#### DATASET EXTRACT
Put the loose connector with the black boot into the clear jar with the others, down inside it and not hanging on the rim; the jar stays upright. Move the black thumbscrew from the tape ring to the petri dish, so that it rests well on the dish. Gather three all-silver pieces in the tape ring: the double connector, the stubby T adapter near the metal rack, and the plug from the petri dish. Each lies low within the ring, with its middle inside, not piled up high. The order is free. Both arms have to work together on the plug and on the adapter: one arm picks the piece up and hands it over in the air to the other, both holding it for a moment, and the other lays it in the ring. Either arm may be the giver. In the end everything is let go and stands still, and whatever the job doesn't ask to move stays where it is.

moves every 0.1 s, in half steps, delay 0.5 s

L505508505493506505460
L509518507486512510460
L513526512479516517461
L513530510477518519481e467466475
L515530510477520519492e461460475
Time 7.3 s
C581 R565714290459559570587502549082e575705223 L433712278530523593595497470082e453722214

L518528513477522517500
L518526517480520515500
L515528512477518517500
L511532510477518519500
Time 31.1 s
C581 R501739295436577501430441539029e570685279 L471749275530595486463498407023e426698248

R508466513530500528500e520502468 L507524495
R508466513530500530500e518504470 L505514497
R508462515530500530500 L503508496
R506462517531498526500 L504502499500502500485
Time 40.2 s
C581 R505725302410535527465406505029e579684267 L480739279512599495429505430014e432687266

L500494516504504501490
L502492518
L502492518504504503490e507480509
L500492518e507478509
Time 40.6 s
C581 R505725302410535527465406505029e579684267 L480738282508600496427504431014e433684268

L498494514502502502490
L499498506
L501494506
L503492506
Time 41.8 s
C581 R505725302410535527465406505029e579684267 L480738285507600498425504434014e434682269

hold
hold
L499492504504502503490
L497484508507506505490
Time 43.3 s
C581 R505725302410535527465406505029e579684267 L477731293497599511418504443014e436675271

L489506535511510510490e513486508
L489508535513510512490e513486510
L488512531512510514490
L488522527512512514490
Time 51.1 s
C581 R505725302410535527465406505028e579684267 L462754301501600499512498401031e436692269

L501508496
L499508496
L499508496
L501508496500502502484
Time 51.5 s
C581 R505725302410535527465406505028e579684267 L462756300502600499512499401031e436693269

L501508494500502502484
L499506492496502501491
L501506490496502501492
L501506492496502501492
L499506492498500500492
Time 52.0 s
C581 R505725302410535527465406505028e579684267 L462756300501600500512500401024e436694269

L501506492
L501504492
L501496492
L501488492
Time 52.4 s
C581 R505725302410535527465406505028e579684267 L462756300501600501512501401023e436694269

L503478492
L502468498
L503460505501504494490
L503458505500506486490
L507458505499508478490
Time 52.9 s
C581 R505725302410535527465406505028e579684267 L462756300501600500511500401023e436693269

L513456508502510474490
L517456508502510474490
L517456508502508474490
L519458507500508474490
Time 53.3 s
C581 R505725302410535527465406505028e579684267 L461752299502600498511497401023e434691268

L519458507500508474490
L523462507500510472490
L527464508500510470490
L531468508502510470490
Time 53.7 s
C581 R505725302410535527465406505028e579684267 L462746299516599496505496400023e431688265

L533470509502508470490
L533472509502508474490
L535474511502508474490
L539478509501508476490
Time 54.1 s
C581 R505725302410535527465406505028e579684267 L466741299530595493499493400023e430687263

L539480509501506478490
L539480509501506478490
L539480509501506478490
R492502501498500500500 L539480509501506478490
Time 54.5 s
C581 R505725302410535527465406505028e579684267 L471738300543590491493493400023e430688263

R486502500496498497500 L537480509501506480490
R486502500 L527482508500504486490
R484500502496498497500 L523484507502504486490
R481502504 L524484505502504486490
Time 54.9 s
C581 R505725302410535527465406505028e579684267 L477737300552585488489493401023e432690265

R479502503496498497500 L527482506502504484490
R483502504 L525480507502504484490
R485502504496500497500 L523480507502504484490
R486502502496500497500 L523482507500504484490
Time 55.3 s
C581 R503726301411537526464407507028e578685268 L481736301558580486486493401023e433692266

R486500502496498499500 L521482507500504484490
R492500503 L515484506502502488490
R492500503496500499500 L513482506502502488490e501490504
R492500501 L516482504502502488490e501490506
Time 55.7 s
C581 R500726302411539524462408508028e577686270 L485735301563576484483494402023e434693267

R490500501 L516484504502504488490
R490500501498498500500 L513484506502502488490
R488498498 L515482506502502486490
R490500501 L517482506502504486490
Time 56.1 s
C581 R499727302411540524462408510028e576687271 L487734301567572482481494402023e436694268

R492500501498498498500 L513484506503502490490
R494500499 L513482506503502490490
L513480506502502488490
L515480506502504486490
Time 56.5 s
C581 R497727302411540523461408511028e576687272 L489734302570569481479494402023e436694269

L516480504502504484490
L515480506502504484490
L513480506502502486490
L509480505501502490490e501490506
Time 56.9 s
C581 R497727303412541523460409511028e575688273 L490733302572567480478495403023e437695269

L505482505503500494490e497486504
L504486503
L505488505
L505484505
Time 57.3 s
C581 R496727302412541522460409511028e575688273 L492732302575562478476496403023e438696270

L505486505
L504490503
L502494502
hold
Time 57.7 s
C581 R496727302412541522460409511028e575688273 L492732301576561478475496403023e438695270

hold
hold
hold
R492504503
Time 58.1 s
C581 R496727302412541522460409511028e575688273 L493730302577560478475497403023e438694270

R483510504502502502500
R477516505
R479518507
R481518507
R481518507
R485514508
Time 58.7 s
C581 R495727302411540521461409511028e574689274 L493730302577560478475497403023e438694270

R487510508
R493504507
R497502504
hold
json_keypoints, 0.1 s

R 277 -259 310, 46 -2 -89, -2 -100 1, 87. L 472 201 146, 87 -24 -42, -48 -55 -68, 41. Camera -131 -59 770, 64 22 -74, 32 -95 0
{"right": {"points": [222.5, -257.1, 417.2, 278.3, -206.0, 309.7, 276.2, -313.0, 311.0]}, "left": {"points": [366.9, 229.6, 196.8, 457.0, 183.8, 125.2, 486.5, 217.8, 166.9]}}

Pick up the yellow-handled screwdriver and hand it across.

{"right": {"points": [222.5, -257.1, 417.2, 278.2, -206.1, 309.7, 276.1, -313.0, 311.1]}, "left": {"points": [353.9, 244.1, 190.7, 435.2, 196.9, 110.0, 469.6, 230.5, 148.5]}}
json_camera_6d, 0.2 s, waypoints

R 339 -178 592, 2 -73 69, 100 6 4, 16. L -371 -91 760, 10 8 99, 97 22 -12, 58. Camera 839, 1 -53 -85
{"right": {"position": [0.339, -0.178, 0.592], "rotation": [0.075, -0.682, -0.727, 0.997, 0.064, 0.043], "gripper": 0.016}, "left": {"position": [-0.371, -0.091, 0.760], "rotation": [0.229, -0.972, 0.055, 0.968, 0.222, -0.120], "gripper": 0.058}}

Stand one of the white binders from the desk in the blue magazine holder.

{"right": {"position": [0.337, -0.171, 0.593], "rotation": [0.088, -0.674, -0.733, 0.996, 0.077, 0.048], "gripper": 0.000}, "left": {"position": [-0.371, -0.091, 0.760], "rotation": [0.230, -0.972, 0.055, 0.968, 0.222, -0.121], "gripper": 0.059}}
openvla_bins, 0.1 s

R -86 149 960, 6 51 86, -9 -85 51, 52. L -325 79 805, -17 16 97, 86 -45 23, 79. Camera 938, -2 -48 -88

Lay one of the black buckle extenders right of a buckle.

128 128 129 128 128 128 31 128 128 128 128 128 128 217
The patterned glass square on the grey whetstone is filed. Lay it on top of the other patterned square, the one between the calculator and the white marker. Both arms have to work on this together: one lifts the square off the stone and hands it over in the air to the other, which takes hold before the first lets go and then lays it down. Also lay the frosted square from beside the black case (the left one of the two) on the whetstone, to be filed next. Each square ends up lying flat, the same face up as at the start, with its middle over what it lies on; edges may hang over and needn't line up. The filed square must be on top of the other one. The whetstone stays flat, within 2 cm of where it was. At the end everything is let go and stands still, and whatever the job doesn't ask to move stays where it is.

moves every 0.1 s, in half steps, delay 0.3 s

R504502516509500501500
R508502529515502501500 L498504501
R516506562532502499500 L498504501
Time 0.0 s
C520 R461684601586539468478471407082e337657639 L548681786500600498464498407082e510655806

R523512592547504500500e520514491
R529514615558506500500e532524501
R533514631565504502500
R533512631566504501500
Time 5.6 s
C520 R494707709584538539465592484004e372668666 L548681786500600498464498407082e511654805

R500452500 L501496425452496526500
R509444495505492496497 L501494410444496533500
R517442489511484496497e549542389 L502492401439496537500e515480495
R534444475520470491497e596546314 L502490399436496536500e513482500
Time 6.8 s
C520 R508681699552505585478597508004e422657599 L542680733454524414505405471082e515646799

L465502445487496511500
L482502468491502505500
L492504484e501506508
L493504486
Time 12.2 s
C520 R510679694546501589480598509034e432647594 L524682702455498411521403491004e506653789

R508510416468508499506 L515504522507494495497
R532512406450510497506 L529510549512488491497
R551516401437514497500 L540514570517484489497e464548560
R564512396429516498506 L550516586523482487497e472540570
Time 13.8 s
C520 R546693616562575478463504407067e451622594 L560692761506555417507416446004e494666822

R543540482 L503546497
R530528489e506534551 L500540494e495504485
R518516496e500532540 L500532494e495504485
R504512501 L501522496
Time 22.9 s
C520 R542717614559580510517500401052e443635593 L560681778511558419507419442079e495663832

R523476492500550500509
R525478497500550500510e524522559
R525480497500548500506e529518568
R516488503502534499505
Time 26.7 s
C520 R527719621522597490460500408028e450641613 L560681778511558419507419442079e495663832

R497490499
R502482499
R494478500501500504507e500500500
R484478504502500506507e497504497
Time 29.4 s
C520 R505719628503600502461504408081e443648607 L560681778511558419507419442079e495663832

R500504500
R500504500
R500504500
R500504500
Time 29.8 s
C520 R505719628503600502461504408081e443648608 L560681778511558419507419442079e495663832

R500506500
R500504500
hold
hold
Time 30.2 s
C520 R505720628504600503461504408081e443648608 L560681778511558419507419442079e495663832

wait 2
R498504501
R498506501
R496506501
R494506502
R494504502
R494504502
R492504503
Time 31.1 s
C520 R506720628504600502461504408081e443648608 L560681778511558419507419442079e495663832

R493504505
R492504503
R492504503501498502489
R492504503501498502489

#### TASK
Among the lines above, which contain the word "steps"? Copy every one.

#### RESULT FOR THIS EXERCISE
moves every 0.1 s, in half steps, delay 0.5 s
moves every 0.1 s, in half steps, delay 0.3 s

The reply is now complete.